Цивилизация Дальнего Востока, основанная как раз на подобной идее всевременного мгновения, не знает столь мучительной для Запада коллизии неразменной "подлинности" и ее "подобия". Классический образ времени на Востоке - плывущий в воздухе колокольный звон, который человек, способный вслушиваться в мировую гармонию, слышит прежде, чем он начинает звучать, и после того, как физический звук растает. Соответственно, актуальность в восточной мысли рассматривалась как не-представимое пространство стратегического действия, которое предполагает отношения победителя и побежденного. А побеждает здесь тот, кто способен утончить свое восприятие, развить свою чувствительность до способности воспринимать мельчайшие "семена" явлений и постигать природу момента в его изначальном смысле momentum'a, то есть "первичного движения", изначального "импульса" жизненных метаморфоз. Усилие прояснения тончайших различий в мировом потоке событийности и есть духовный подвиг по-китайски: оно требует полного "оставления", "опустошения" себя и возвращения к истоку всех событий - возвращения, так сказать, к самой возвратности бытия. В отличие от греков, китайцы не тешили себя надеждой "схватить удачу за вихор" - хотя бы по причине отсутствия субъекта, могущего это сделать. Они учили мудрости следования необоримой "силе обстоятельств", на-следования Неизбывному. Речь идет в таком случае об этически значимом моменте как открытии себя полноте свершения, и следовательно, о должном событии, которое содержит внутри себя условия своего возобновления, несет в себе прошлое и будущее.
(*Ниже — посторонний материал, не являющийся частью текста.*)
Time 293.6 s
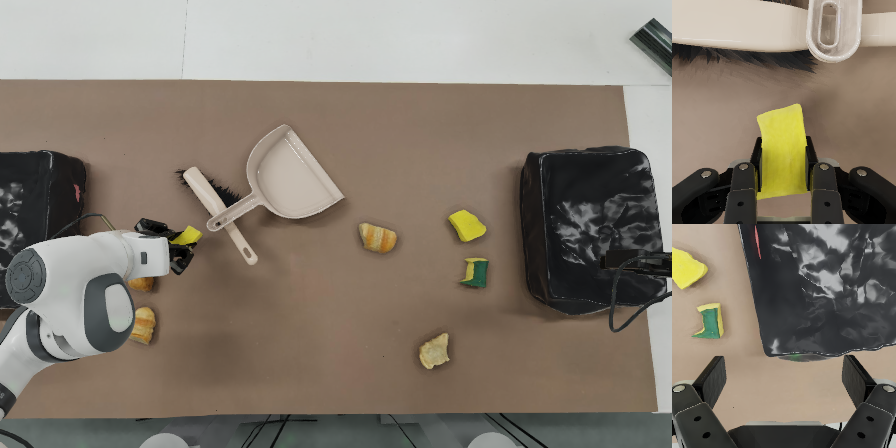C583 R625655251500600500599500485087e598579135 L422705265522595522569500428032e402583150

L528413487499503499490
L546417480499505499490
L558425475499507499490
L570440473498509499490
Итак, подлинная актуальность оказывается не чем иным, как свершением, в котором преодолевается односторонность субъективной или объективной длительности. Это свершение есть, говоря словами Делеза, "действие, адекватное вечности", бесконечная действенность, пронизывающая конечные действия. Структурно оно предстает отношением вечно длящейся реализации (телесный опыт, привычка, общественные институты) и мгновенной актуализации, данной в жизни духа. Такая структура соответствует в китайской традиции понятиями синь хуэй - "сердечной встречи" и ши цзи ("время импульса"), более всего соответствующего английскому слову timing. Умение всегда поступать своевременно - главное свойство мудрости. Но поступать своевременно означает здесь пребывать в истоке всех явлений, предвосхищать все события в мире и поэтому исподволь их направлять. Управление в китайском понимании и есть такое скрытое исправление мира. Мудрый, по слову Лао-цзы, "изготавливается прежде других" и "умеет рассеивать то, что еще не проявилось".

Феноменологически же время как свершение есть длительность (всегда снятая, символическая) между зарождением и завершением события (по-китайски: "голова" и "хвост" события). Такая длительность, впрочем, опознается как бесконечно тонкая щель бытия, пустота мирового средоточия, дающая, подобно магнитному полю, ориентацию всем вещам и тем самым преобразующая вещи в непреходящие типы. Еще одна характеристика времени свершения - недвойственность (в действительности соответствующая образу бесконечно малого круговорота) виртуального и актуального измерений существования. Поздние китайские мыслители говорили в этой связи о "круговороте неуловимой точки духовной просветленности". Что заставляет вращаться этот круг "сокровенного резонанса", предвосхищающий движение всего мироздания? Сила того, как бытие есть, сила бытийности бытия, безусловной "таковости" всего сущего.

Из этих заметок можно сделать, по крайней мере, два примечательных вывода. Переход к позднему модерну, во-первых, возвращает современности наследие великих духовных традиций и, во-вторых, заново открывает этическое измерение человеческой практики. Кто ответит на вызов времени свершения? Кто бы он ни был, это будет как раз тот, чье имя останется неизвестным, а подвиг будет бессмертным.